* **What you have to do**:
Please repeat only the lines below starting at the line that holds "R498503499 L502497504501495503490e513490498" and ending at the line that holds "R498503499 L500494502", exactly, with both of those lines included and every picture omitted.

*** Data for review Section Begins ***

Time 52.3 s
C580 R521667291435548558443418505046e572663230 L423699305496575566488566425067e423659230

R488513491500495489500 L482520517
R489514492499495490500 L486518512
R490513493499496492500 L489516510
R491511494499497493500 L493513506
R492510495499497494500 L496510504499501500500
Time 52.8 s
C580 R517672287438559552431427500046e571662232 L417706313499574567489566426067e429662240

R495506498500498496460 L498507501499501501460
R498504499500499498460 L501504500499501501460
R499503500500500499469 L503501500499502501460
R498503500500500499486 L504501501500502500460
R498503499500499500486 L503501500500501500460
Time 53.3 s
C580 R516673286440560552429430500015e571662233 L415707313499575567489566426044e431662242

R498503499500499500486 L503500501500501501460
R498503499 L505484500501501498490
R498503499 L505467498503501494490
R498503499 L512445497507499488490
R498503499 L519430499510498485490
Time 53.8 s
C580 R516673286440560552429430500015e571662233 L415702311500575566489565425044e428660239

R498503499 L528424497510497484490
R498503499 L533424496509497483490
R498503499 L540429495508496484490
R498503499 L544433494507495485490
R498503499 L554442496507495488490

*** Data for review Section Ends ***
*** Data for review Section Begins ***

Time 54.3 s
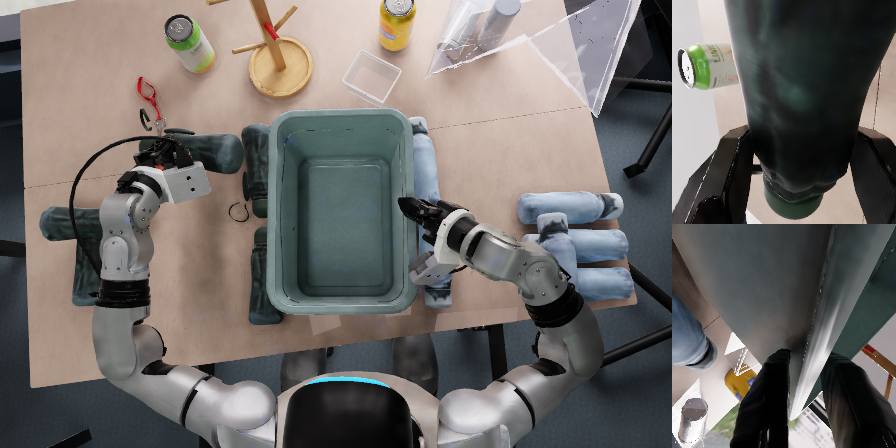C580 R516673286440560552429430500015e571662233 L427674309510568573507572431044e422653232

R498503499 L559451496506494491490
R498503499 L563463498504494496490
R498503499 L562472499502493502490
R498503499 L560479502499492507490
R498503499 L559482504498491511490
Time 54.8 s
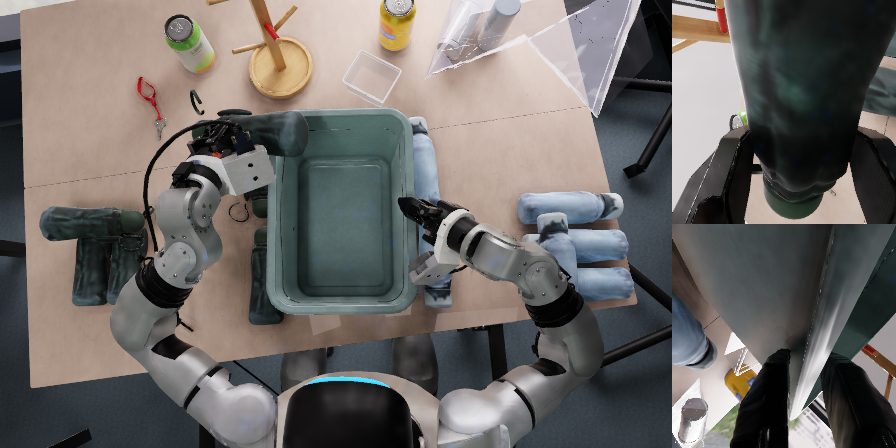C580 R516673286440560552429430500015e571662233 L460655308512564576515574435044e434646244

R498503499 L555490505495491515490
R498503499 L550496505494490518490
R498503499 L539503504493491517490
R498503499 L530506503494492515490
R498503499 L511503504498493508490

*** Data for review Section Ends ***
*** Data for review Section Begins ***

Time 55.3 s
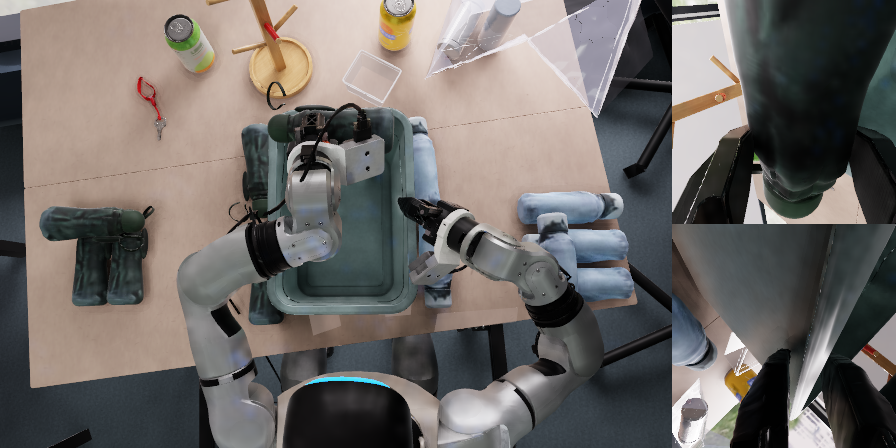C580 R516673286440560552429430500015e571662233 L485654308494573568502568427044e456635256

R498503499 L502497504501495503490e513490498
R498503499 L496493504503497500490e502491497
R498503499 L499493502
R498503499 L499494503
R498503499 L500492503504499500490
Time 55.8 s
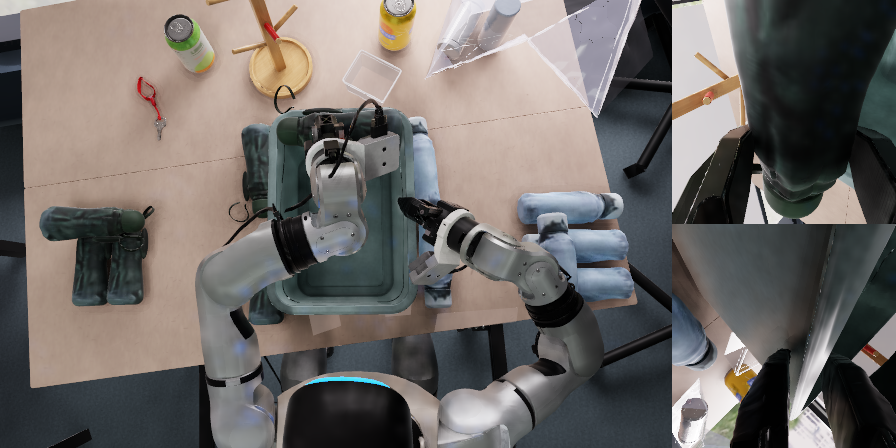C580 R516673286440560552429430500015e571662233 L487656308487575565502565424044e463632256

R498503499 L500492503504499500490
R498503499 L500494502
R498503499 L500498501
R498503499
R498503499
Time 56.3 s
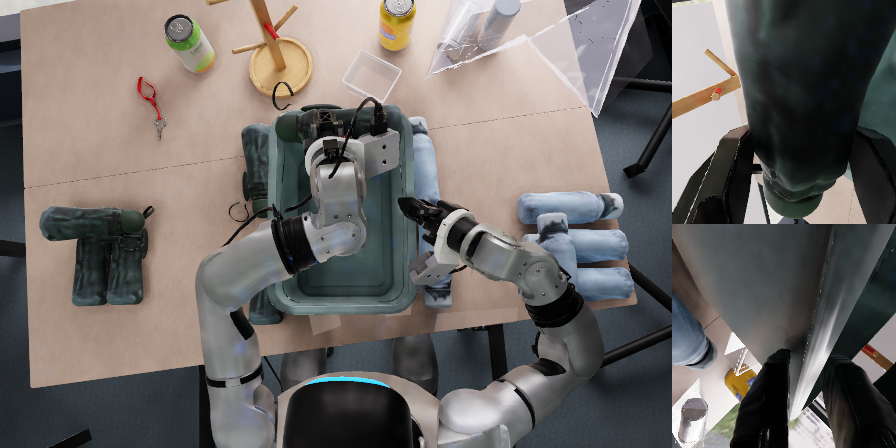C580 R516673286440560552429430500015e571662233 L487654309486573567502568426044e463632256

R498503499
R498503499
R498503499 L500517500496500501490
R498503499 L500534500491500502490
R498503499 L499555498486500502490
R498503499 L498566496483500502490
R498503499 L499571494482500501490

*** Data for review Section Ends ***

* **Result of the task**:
R498503499 L502497504501495503490e513490498
R498503499 L496493504503497500490e502491497
R498503499 L499493502
R498503499 L499494503
R498503499 L500492503504499500490
Time 55.8 s
C580 R516673286440560552429430500015e571662233 L487656308487575565502565424044e463632256

R498503499 L500492503504499500490
R498503499 L500494502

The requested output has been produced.